This paper presents a general framework that organizes alternative approaches and perspectives to statistics employed in psychological science (i.e., frequentist versus Bayesian and evaluation-based versus estimation-based; Table 1; cf. Jeon & De Boeck, 2017; Kruschke & Liddell, 2018). Our review of this taxonomy serves as a cornerstone for teachers in psychology to promote less well-known statistical perspectives.
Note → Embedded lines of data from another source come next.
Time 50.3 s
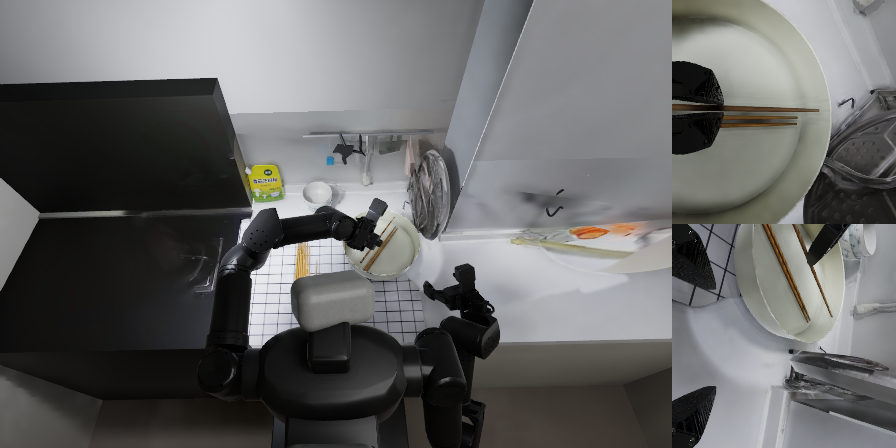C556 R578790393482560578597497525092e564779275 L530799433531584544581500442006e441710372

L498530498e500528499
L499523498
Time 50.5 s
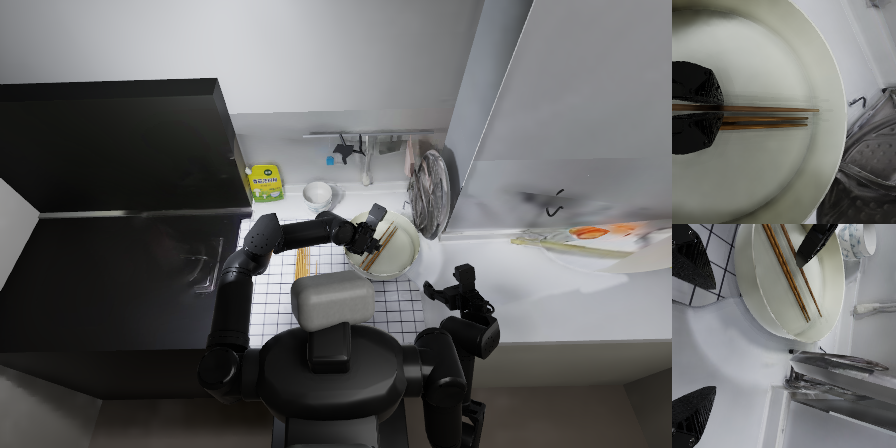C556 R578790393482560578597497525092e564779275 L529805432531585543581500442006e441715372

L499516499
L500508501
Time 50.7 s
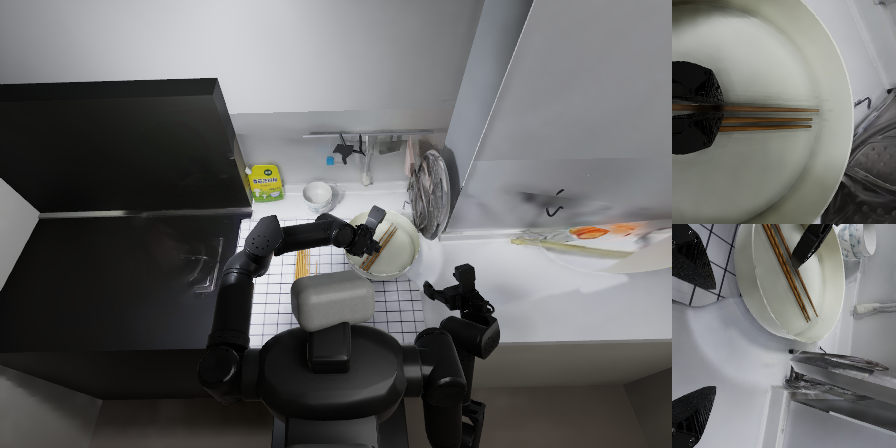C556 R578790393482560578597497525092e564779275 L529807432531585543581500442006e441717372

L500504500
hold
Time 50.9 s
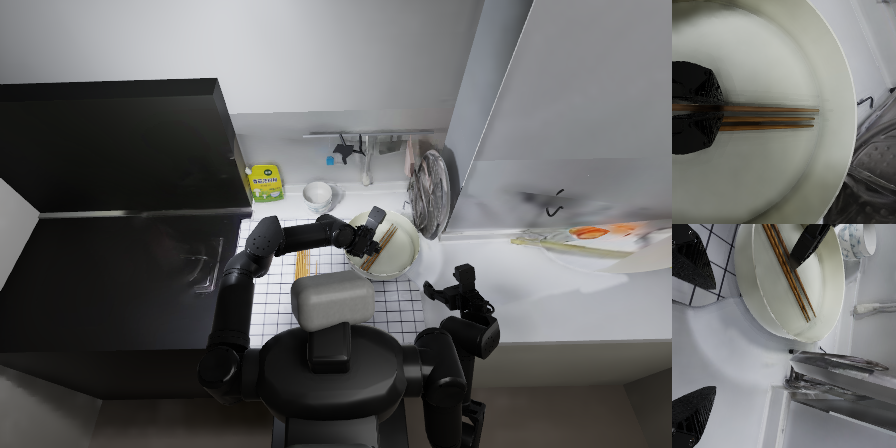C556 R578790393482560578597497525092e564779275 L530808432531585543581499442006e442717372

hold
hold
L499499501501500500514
Familiarity with these alternatives to analysing and making sense of the same data from different perspectives is a starting point to statistical thinking.

Table 1.

Taxonomy of alternative statistical approaches in psychological science.

	Frequentist	Bayesian
Testing and decision theory	p-value of H₀ (Fisher, 1925) Error probabilities (Neyman & Pearson, 1928) NHST (e.g., $t (24) = 1.96$ , $p = . 0612$ )	Bayes’ Factor for H₀ versus H₁ (Jeffreys, 1961; e.g., ${BF}_{10} = 0.9$ )
Estimation and uncertainty quantification	Effect size (e.g., ${\bar{X}}_{D} = 1.1$ ) Confidence interval (e.g., 95% CI = [−0.1, 2.2])	Effect size (e.g., $E [μ_{D} \| x] = 1.0$ ) Credible Interval (e.g., 95% BCI = [0.1, 3.3])

Note: NHST = null hypothesis significance testing. Example statistics accompany the simulated facial feedback example illustrated in Figure 1 of Sample 1. Reproducible code for the simulated example, with results presented here as examples, is available with the accompanying supplementary material.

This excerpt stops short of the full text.